Indoors is as revoltingly green as outdoors was disappointingly brown. Skip leads you over green shag rugs that haven't been raked in decades, let alone cleaned, telling you to please feel free to use "the great room". You descend a staircase with a rickety cast iron banister, down to a basement room, his sandals snapping against his heels (is he grateful for his heels? Is he?). The dog's nails click on the linoleum.

"Ah," Claire says when he opens the bedroom door and stands back.

It is difficult to speak. The room is painted a high gloss bilious green. There is a double bed with a slippery K-Mart bedspread, thin strips of unframed but beveled and etched mirror plastered to one wall, a latticey orange swag lamp. Nowhere to sit except one lawn chair with frayed and hanging strapping.

Just be glad you have a butt.

"Oh," you say.

"We call this scrumptious palace the Tea Room," Skip says. "For you ladies, our premiere accommodations."

The view of islands and pounding surf is breathtaking. Rufous hummingbirds, unfazed by the weather, their throats a startling, iridescent green, dive-bomb red sugar water in a feeder, buzz like overgrown bees.

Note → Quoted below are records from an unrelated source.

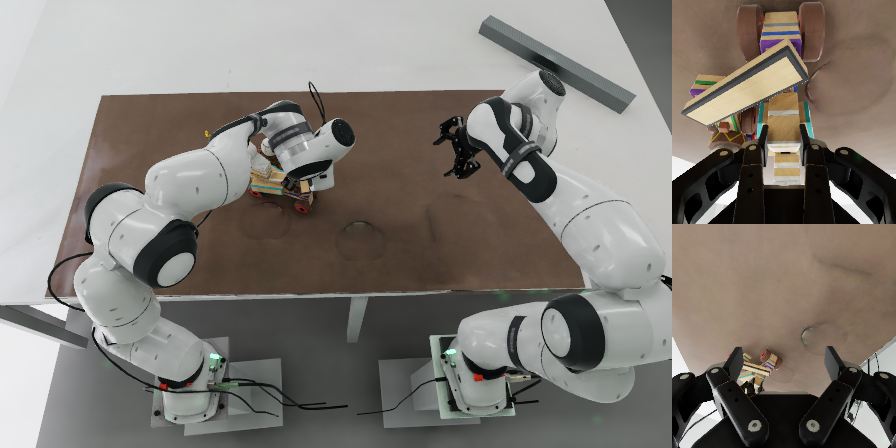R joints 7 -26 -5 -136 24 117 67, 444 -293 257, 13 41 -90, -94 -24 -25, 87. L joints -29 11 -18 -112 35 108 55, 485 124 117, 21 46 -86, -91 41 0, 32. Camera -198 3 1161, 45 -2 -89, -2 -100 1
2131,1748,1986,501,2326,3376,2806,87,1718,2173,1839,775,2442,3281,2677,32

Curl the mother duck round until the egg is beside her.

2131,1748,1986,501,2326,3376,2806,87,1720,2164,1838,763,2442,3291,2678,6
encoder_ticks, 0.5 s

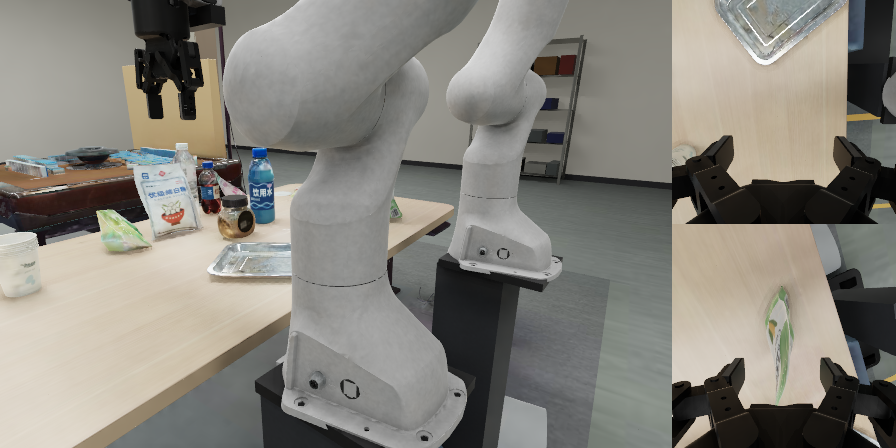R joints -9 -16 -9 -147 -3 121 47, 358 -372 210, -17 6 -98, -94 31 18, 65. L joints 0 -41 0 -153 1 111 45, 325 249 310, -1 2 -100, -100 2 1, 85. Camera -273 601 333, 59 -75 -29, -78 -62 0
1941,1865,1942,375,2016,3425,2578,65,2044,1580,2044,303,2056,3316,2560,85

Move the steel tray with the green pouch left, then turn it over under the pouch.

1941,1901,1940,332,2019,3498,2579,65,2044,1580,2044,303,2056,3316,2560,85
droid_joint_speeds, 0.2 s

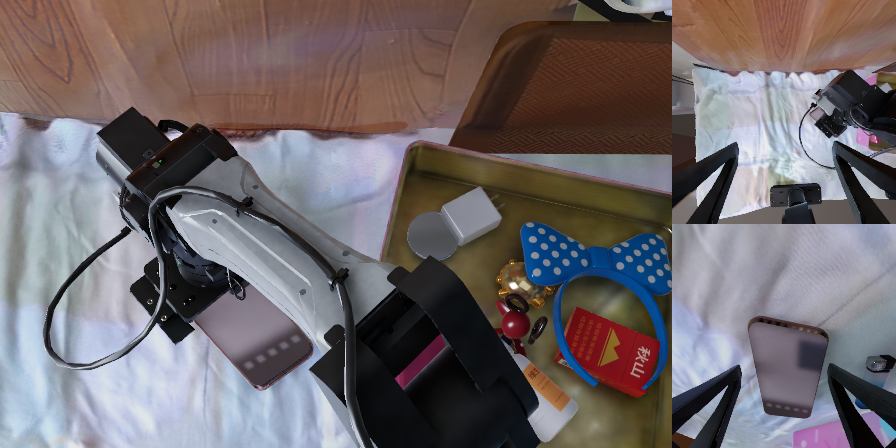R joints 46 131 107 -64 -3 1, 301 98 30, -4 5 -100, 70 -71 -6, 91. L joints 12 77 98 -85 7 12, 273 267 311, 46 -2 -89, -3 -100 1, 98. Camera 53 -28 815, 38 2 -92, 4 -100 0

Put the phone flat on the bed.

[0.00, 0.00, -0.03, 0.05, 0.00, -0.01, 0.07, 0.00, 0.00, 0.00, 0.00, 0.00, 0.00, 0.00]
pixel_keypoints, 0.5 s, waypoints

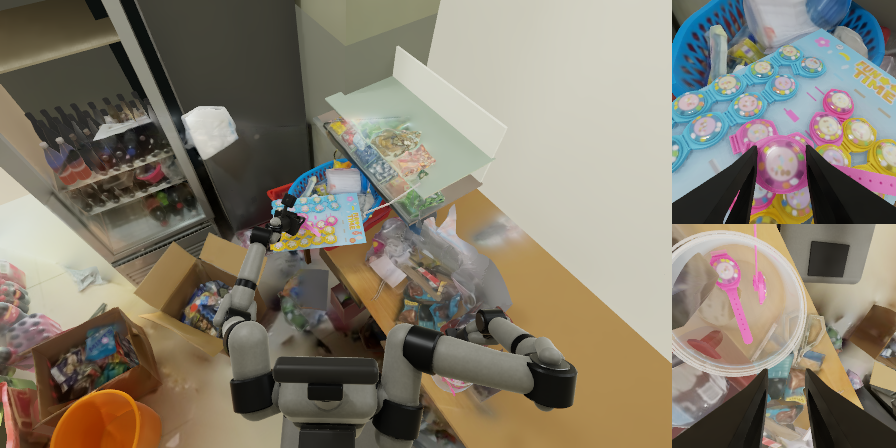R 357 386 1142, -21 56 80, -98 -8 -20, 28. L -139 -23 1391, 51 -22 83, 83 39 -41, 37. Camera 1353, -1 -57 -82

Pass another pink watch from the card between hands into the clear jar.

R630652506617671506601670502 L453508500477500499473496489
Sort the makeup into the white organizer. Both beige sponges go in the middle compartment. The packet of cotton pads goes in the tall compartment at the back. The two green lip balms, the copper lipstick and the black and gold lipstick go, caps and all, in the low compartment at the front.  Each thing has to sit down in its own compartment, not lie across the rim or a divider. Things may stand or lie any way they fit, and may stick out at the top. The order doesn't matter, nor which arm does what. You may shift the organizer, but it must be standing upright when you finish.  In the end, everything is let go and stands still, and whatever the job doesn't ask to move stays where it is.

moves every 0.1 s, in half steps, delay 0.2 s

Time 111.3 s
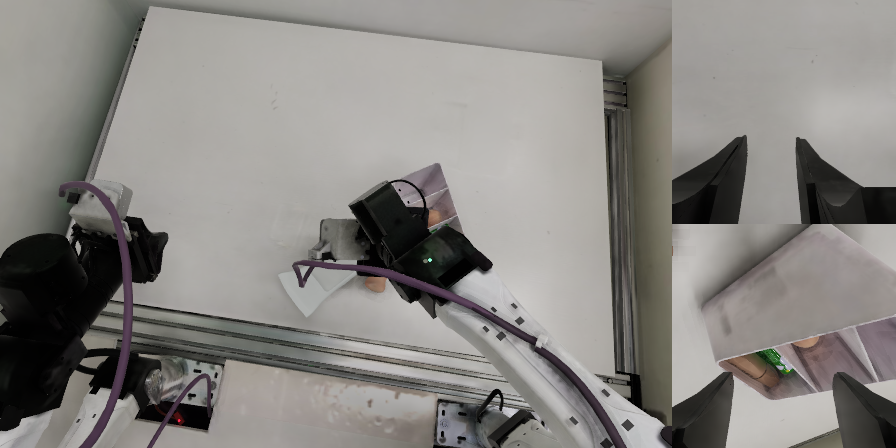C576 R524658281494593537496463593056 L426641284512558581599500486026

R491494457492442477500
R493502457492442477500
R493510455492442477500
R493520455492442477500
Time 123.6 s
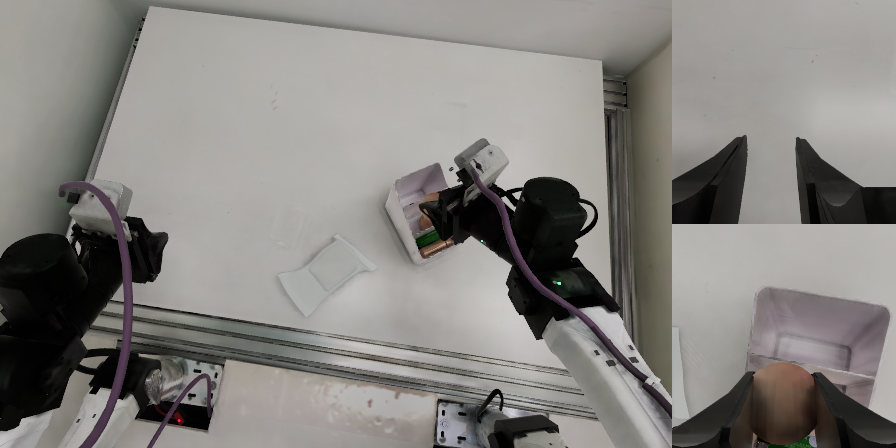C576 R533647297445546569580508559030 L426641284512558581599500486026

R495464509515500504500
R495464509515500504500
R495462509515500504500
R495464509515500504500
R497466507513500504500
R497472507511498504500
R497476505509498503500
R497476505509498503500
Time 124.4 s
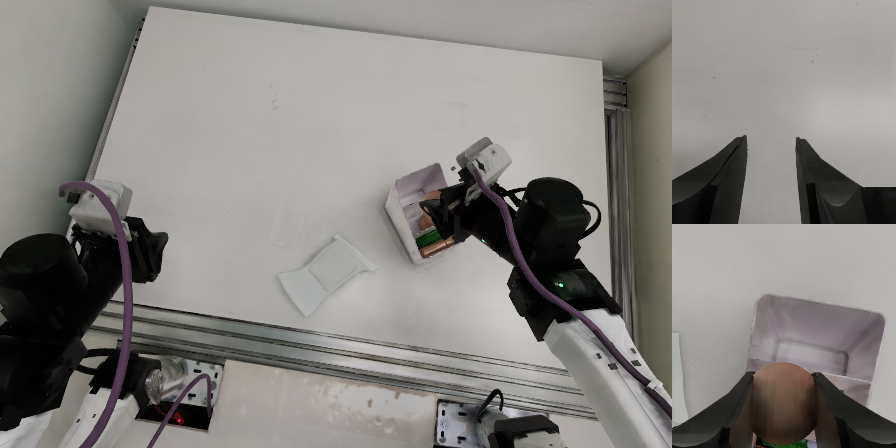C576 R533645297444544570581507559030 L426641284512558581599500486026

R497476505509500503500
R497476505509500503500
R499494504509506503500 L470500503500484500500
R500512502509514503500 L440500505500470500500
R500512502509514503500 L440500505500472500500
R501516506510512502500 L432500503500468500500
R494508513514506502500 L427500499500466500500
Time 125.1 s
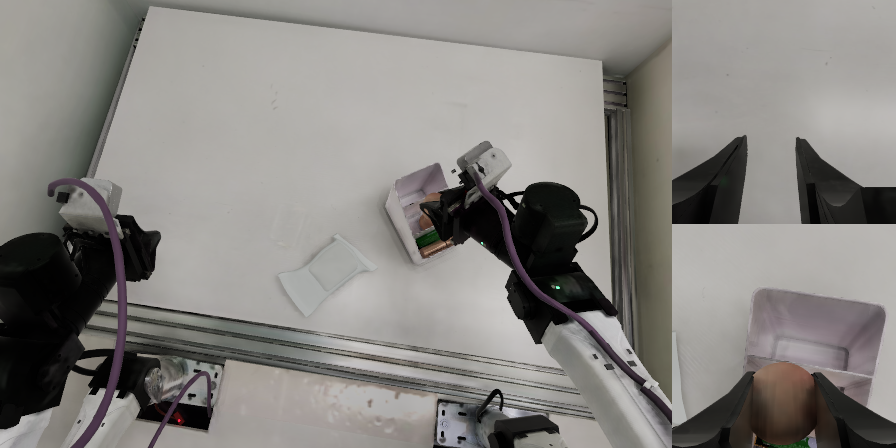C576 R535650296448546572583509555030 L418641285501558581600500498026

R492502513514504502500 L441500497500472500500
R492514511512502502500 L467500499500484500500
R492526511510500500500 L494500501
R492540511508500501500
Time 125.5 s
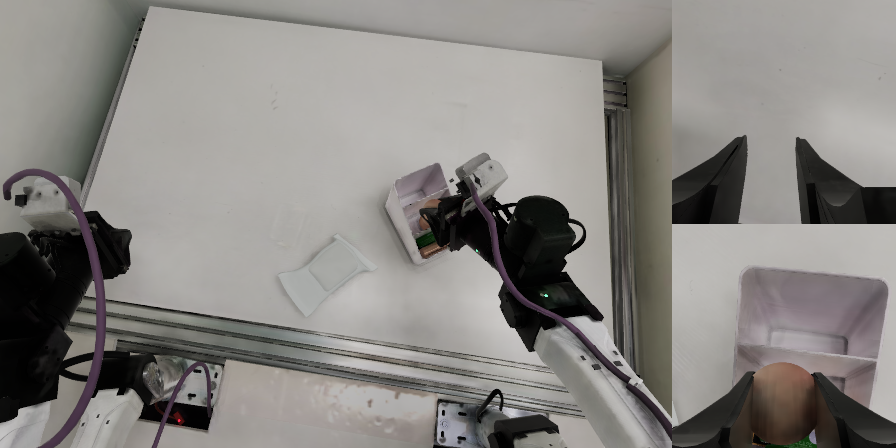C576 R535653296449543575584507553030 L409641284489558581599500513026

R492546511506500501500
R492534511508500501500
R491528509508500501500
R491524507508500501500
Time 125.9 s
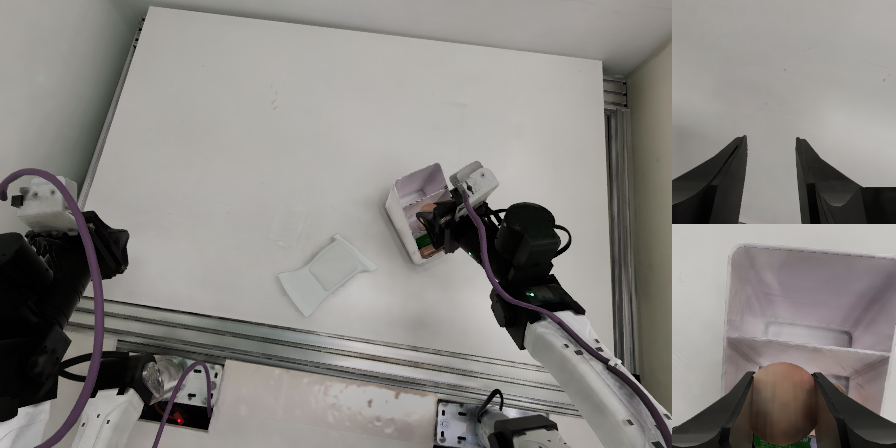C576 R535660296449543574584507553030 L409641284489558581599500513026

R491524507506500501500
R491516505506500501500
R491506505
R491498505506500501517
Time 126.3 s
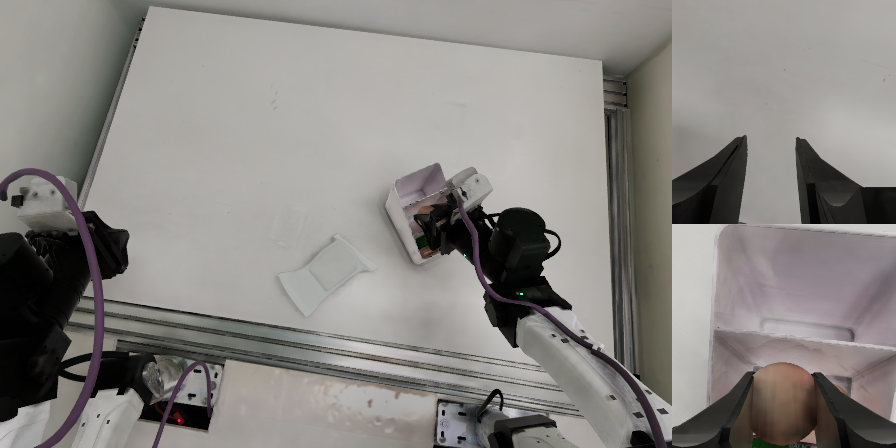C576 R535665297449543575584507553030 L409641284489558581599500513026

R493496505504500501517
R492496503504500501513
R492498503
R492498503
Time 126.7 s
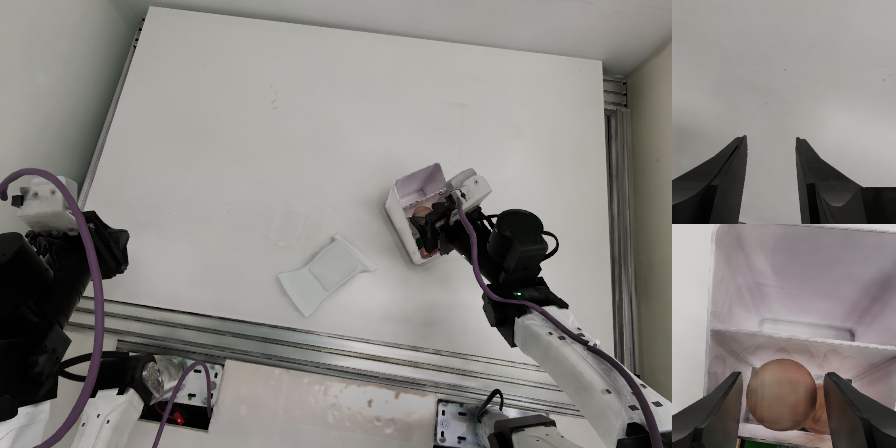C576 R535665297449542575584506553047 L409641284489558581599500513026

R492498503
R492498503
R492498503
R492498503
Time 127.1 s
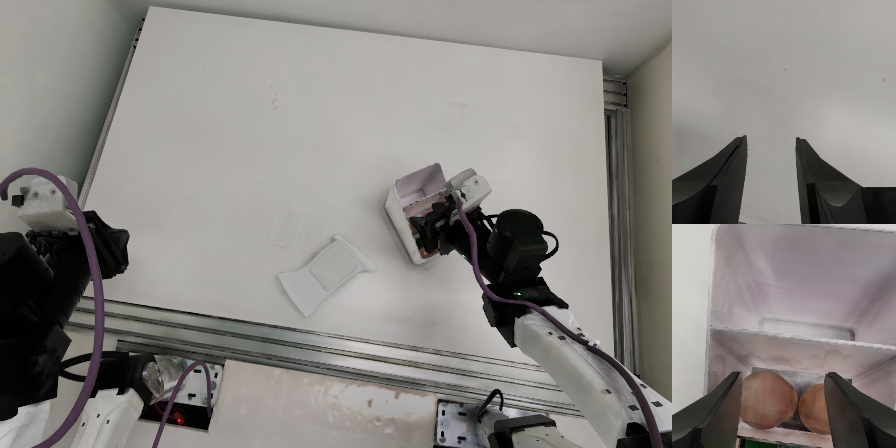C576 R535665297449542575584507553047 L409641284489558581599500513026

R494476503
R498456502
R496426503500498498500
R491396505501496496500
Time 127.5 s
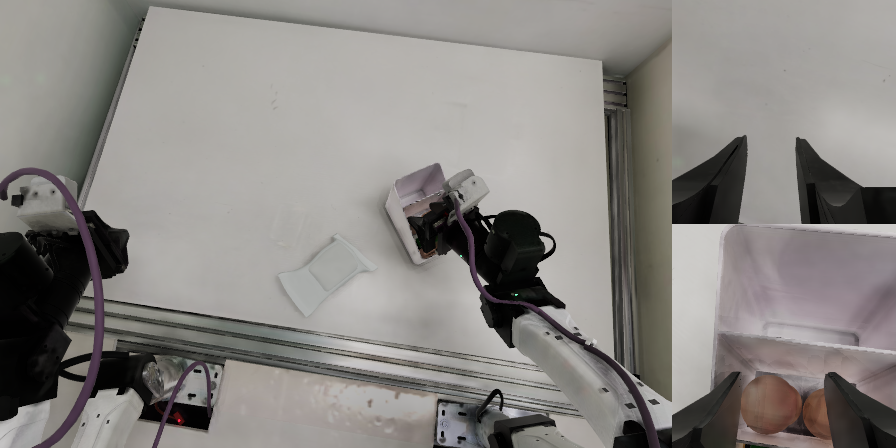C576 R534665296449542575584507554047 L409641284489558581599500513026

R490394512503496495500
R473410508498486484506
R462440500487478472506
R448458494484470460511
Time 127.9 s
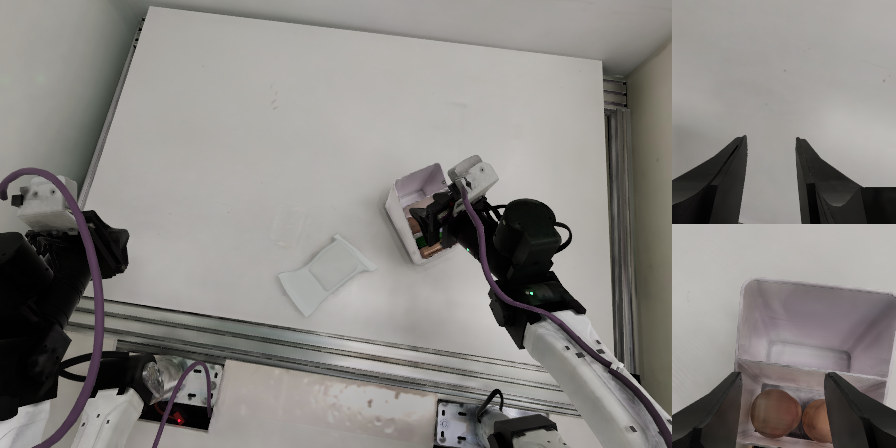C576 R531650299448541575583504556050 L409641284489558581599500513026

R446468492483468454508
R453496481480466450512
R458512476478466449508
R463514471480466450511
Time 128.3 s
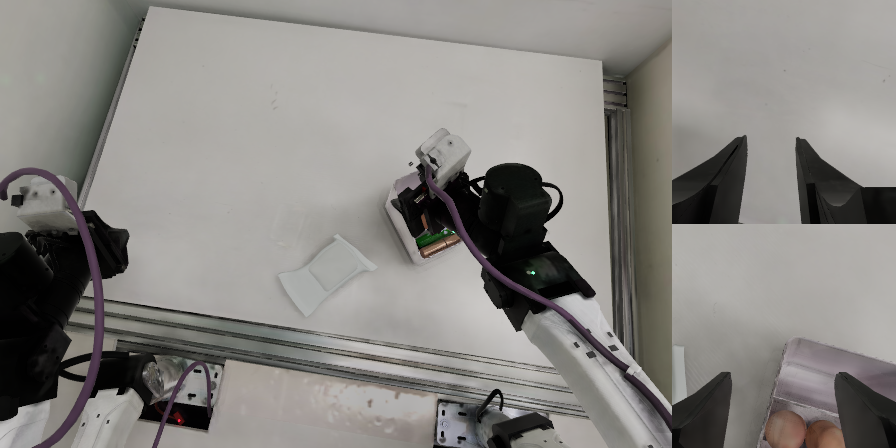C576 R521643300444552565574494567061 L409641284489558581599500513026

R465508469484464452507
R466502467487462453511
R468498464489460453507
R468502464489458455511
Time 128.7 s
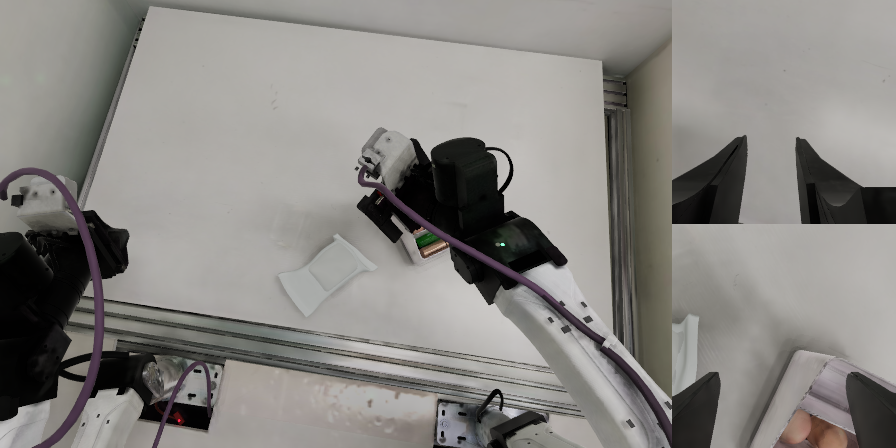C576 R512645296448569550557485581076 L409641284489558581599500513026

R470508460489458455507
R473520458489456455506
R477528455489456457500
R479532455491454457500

Skip leads you around the corner to a hot tub. Algae covered, filthy, it steams under a sway-backed shack. Your absent breast itches unmercifully. You lie down gingerly, worried about filth and infection. You wanted this weekend to be special. Claire has spent nearly two months indulging you, and more months are on their way, the months of chemotherapy. You wanted to pamper her a little. You wanted to be able to spoil her. You cant yourself up on one elbow. "Does it stink in here or is it just my imagination?"

Claire laughs.

"House of a Thousand Promising Brown Sticks," you say. "Are you sure there isn't anywhere else we could go? A budget motel, even?"

"Everything was full," Claire says.

You strike a pact to make the best of it. Claire goes on a reconnaissance mission upstairs and comes back to announce that Skip has an inamorato, a tall muscular man with a goatee. Skip is easily sixty. Easily.

Claire says, "This place might be bearable mid-summer. I mean, at least we wouldn't be stuck indoors."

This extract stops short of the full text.